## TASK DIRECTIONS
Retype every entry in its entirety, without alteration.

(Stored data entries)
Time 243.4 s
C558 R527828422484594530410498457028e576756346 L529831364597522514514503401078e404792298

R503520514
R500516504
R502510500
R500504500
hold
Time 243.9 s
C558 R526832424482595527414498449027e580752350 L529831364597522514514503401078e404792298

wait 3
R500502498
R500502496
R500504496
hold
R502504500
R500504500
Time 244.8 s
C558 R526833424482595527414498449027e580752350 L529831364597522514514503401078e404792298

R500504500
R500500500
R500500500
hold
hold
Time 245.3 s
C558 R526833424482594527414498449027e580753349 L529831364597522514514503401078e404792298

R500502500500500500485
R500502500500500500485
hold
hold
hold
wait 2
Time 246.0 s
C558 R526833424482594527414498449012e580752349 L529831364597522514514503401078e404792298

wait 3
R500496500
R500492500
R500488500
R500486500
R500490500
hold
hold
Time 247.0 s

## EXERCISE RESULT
Time 243.4 s
C558 R527828422484594530410498457028e576756346 L529831364597522514514503401078e404792298

R503520514
R500516504
R502510500
R500504500
hold
Time 243.9 s
C558 R526832424482595527414498449027e580752350 L529831364597522514514503401078e404792298

wait 3
R500502498
R500502496
R500504496
hold
R502504500
R500504500
Time 244.8 s
C558 R526833424482595527414498449027e580752350 L529831364597522514514503401078e404792298

R500504500
R500500500
R500500500
hold
hold
Time 245.3 s
C558 R526833424482594527414498449027e580753349 L529831364597522514514503401078e404792298

R500502500500500500485
R500502500500500500485
hold
hold
hold
wait 2
Time 246.0 s
C558 R526833424482594527414498449012e580752349 L529831364597522514514503401078e404792298

wait 3
R500496500
R500492500
R500488500
R500486500
R500490500
hold
hold
Time 247.0 s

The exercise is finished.